Drastic increase in upload failures in February

selea · February 12, 2020, 11:32am

Hi,

I have seen an extreme drop in successrate when it comes to uploads this month (February) compared to previous month (January). This changed over night (31/1 > 1/2).
I did assume that this was only temporary but this trend has been the same for the past two weeks.

Does it have something to do that the first actual clients if US-based so therefore no basically no data is being sent from my node? That does not explain why there is almost 0 outbound traffic from my node this month thou.
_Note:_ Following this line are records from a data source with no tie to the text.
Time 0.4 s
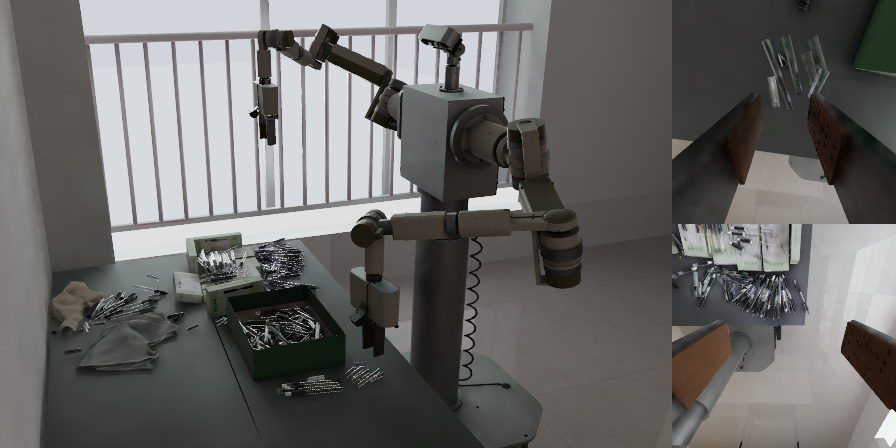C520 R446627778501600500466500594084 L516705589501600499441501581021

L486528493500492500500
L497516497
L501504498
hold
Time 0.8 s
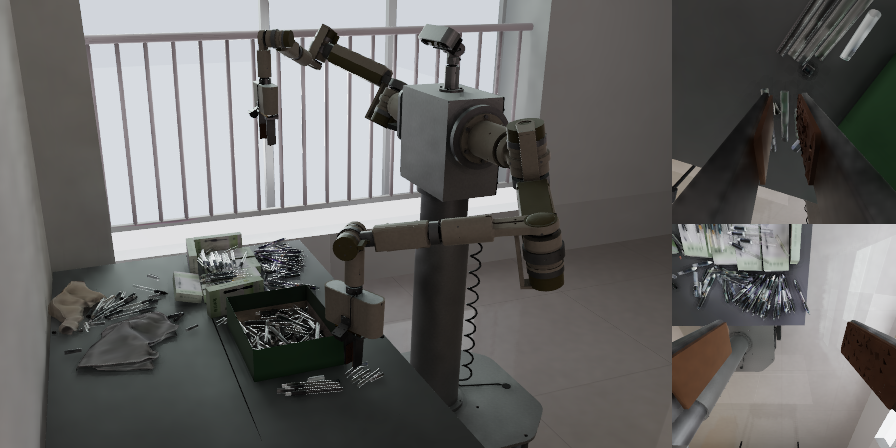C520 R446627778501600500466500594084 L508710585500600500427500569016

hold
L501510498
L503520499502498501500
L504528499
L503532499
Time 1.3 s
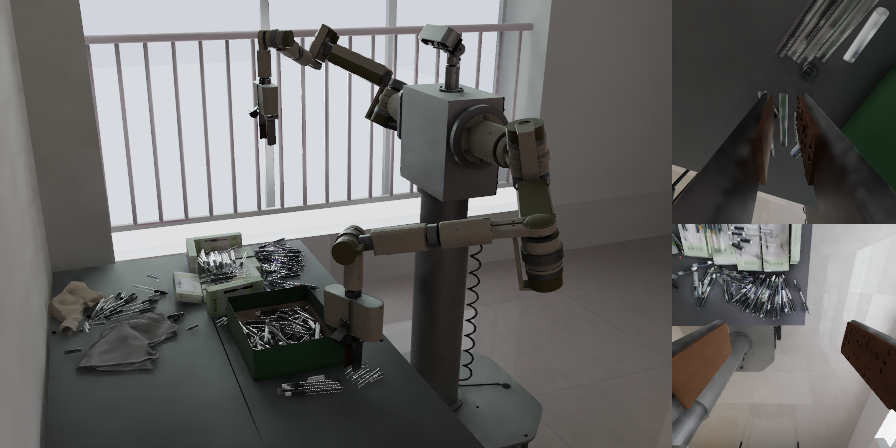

========== AUDIT =============
Successful:           1104
Recoverable failed:   0
Unrecoverable failed: 0
Success Rate Min:     100.000%
Success Rate Max:     100.000%
========== DOWNLOAD ==========
Successful:           9142
Failed:               87
Success Rate:         99.057%
========== UPLOAD ============
Successful:           10045
Rejected:             0
Failed:               63270
Acceptance Rate:      100.000%
Success Rate:         13.701%
========== REPAIR DOWNLOAD ===
Successful:           9
Failed:               0
Success Rate:         100.000%
========== REPAIR UPLOAD =====
Successful:           421
Failed:               2412
Success Rate:         14.861%

BrightSilence · February 12, 2020, 11:37am

selea · February 12, 2020, 11:50am

Alright!
I used to have 99.5-100% successrate in uploads.
So if more users from northern Europe would start using Tardigrade - would I see more traffic then?

BrightSilence · February 12, 2020, 11:52am

I would expect so, yes. So do some local promotion at local businesses.

Tulip · February 13, 2020, 9:45pm

Hi,

Same here i Norge.

Fiber connection

My November stats

========== AUDIT =============
Successful: 105
Recoverable failed: 0
Unrecoverable failed: 0
Success Rate Min: 100.000%
Success Rate Max: 100.000%
========== DOWNLOAD ==========
Successful: 12047
Failed: 2
Success Rate: 99.983%
========== UPLOAD ============
Successful: 28406
Rejected: 0
Failed: 394
Acceptance Rate: 100.000%
Success Rate: 98.632%
========== REPAIR DOWNLOAD ===
Successful: 0
Failed: 0
Success Rate: 0.000%
========== REPAIR UPLOAD =====
Successful: 111
Failed: 0
Success Rate: 100.000%

Today stats

========== AUDIT =============
Successful: 9356
Recoverable failed: 0
Unrecoverable failed: 0
Success Rate Min: 100.000%
Success Rate Max: 100.000%
========== DOWNLOAD ==========
Successful: 48588
Failed: 180
Success Rate: 99.631%
========== UPLOAD ============
Successful: 103574
Rejected: 0
Failed: 140534
Acceptance Rate: 100.000%
Success Rate: 42.430%
========== REPAIR DOWNLOAD ===
Successful: 2226
Failed: 0
Success Rate: 100.000%
========== REPAIR UPLOAD =====
Successful: 5413
Failed: 6848
Success Rate: 44.148%

So looks like a big drooooooop

KernelPanick · February 13, 2020, 10:06pm

When there is more traffic and less competition successrates are higher. When there is less traffic, and more competition, they will be much lower.

Mad_Max · February 14, 2020, 5:37am

Note there is a confirmed bug in latest SW version release that cause a LOT of actually successful transfers marked as failed on logs. Here bug itself on the Github: https://github.com/storj/storj/issues/3771

So at least significant part of increased “upload failure ratio” in February is caused by this logging bug. Actual situation is much better then you can think by looking/parsing local logs taken from storage node.
My rough estimates says for >70-80% of upload failures currently reported in logs are not actual failures during data transfer but just log bugs.

Although i am not sure about downloading (node egress) percentage. As there is no simple way to check it from SNOs side.
For uploads(ingress) its easy - take pieces id and look for corresponding file on local node HDD. If file is present - then there were no any actual errors and it just wrong log line. If there are line in log that say satellite ask to delete such piece - then again - it was not actual error but just log bug again. Piece was uploaded OK and was later deleted by satellite as it no longer needed.

It how i get my estimate of 70-80% rate of “false positive” cases for upload failures.

P.S.
But percentage is relevant to my nodes and other similar nodes only. In Jan i had 97%-99% “Success Rate” on uploads (only 1-3% upload failed) so they almost always in “fast cohort” of nodes as “normal”(netwok avarage) should be about ~15%.
For slower nodes there may be higher percentage of actual errors, but still significant part is just due to wrong logging.